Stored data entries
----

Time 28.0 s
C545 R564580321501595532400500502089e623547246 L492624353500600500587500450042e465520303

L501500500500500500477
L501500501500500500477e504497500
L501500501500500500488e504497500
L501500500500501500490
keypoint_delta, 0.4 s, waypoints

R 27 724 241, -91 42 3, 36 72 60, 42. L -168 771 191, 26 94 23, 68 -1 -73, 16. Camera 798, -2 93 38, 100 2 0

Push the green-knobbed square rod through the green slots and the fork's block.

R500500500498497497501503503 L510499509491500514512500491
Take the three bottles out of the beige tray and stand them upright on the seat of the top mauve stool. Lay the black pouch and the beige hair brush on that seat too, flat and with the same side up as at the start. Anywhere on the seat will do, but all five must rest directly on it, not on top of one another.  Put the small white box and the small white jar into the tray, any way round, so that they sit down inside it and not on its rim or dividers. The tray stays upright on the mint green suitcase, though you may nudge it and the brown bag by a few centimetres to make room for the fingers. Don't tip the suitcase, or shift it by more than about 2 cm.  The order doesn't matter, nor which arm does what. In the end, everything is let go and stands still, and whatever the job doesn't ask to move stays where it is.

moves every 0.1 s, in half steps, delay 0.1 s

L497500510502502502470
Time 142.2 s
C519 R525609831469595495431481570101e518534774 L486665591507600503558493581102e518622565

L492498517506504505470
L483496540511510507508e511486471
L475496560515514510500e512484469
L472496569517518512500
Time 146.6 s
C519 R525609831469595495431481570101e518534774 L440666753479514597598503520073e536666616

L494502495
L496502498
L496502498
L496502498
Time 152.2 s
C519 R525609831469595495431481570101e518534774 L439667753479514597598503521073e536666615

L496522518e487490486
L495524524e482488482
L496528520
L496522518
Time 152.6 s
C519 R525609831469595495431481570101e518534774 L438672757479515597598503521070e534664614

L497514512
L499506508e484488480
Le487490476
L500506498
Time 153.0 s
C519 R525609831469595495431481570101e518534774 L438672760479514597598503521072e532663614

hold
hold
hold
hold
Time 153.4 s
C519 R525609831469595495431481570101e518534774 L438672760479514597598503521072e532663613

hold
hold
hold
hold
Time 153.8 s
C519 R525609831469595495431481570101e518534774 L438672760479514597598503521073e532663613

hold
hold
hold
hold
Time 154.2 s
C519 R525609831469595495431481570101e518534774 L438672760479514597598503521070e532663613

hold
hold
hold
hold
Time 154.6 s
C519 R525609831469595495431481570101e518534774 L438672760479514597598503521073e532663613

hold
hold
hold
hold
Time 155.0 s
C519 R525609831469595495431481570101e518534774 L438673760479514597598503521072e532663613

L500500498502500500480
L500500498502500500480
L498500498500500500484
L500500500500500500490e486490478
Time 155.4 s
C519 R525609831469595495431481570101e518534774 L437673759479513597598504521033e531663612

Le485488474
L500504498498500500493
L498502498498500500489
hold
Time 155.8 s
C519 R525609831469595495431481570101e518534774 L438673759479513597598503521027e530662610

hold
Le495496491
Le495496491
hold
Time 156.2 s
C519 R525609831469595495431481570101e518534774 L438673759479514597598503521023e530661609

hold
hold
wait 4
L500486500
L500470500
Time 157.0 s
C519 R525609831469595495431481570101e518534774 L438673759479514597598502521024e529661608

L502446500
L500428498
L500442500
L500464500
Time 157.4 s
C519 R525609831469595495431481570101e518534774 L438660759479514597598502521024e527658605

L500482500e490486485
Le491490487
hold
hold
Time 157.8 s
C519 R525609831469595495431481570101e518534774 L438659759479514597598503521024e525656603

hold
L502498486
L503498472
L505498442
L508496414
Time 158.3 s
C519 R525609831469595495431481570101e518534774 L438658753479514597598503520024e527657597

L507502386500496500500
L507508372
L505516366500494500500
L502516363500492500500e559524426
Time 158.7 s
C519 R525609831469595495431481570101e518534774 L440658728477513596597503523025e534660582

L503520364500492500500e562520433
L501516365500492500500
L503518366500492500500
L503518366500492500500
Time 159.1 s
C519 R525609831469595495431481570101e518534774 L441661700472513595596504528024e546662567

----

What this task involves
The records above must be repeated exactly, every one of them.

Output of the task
Time 28.0 s
C545 R564580321501595532400500502089e623547246 L492624353500600500587500450042e465520303

L501500500500500500477
L501500501500500500477e504497500
L501500501500500500488e504497500
L501500500500501500490
keypoint_delta, 0.4 s, waypoints

R 27 724 241, -91 42 3, 36 72 60, 42. L -168 771 191, 26 94 23, 68 -1 -73, 16. Camera 798, -2 93 38, 100 2 0

Push the green-knobbed square rod through the green slots and the fork's block.

R500500500498497497501503503 L510499509491500514512500491
Take the three bottles out of the beige tray and stand them upright on the seat of the top mauve stool. Lay the black pouch and the beige hair brush on that seat too, flat and with the same side up as at the start. Anywhere on the seat will do, but all five must rest directly on it, not on top of one another.  Put the small white box and the small white jar into the tray, any way round, so that they sit down inside it and not on its rim or dividers. The tray stays upright on the mint green suitcase, though you may nudge it and the brown bag by a few centimetres to make room for the fingers. Don't tip the suitcase, or shift it by more than about 2 cm.  The order doesn't matter, nor which arm does what. In the end, everything is let go and stands still, and whatever the job doesn't ask to move stays where it is.

moves every 0.1 s, in half steps, delay 0.1 s

L497500510502502502470
Time 142.2 s
C519 R525609831469595495431481570101e518534774 L486665591507600503558493581102e518622565

L492498517506504505470
L483496540511510507508e511486471
L475496560515514510500e512484469
L472496569517518512500
Time 146.6 s
C519 R525609831469595495431481570101e518534774 L440666753479514597598503520073e536666616

L494502495
L496502498
L496502498
L496502498
Time 152.2 s
C519 R525609831469595495431481570101e518534774 L439667753479514597598503521073e536666615

L496522518e487490486
L495524524e482488482
L496528520
L496522518
Time 152.6 s
C519 R525609831469595495431481570101e518534774 L438672757479515597598503521070e534664614

L497514512
L499506508e484488480
Le487490476
L500506498
Time 153.0 s
C519 R525609831469595495431481570101e518534774 L438672760479514597598503521072e532663614

hold
hold
hold
hold
Time 153.4 s
C519 R525609831469595495431481570101e518534774 L438672760479514597598503521072e532663613

hold
hold
hold
hold
Time 153.8 s
C519 R525609831469595495431481570101e518534774 L438672760479514597598503521073e532663613

hold
hold
hold
hold
Time 154.2 s
C519 R525609831469595495431481570101e518534774 L438672760479514597598503521070e532663613

hold
hold
hold
hold
Time 154.6 s
C519 R525609831469595495431481570101e518534774 L438672760479514597598503521073e532663613

hold
hold
hold
hold
Time 155.0 s
C519 R525609831469595495431481570101e518534774 L438673760479514597598503521072e532663613

L500500498502500500480
L500500498502500500480
L498500498500500500484
L500500500500500500490e486490478
Time 155.4 s
C519 R525609831469595495431481570101e518534774 L437673759479513597598504521033e531663612

Le485488474
L500504498498500500493
L498502498498500500489
hold
Time 155.8 s
C519 R525609831469595495431481570101e518534774 L438673759479513597598503521027e530662610

hold
Le495496491
Le495496491
hold
Time 156.2 s
C519 R525609831469595495431481570101e518534774 L438673759479514597598503521023e530661609

hold
hold
wait 4
L500486500
L500470500
Time 157.0 s
C519 R525609831469595495431481570101e518534774 L438673759479514597598502521024e529661608

L502446500
L500428498
L500442500
L500464500
Time 157.4 s
C519 R525609831469595495431481570101e518534774 L438660759479514597598502521024e527658605

L500482500e490486485
Le491490487
hold
hold
Time 157.8 s
C519 R525609831469595495431481570101e518534774 L438659759479514597598503521024e525656603

hold
L502498486
L503498472
L505498442
L508496414
Time 158.3 s
C519 R525609831469595495431481570101e518534774 L438658753479514597598503520024e527657597

L507502386500496500500
L507508372
L505516366500494500500
L502516363500492500500e559524426
Time 158.7 s
C519 R525609831469595495431481570101e518534774 L440658728477513596597503523025e534660582

L503520364500492500500e562520433
L501516365500492500500
L503518366500492500500
L503518366500492500500
Time 159.1 s
C519 R525609831469595495431481570101e518534774 L441661700472513595596504528024e546662567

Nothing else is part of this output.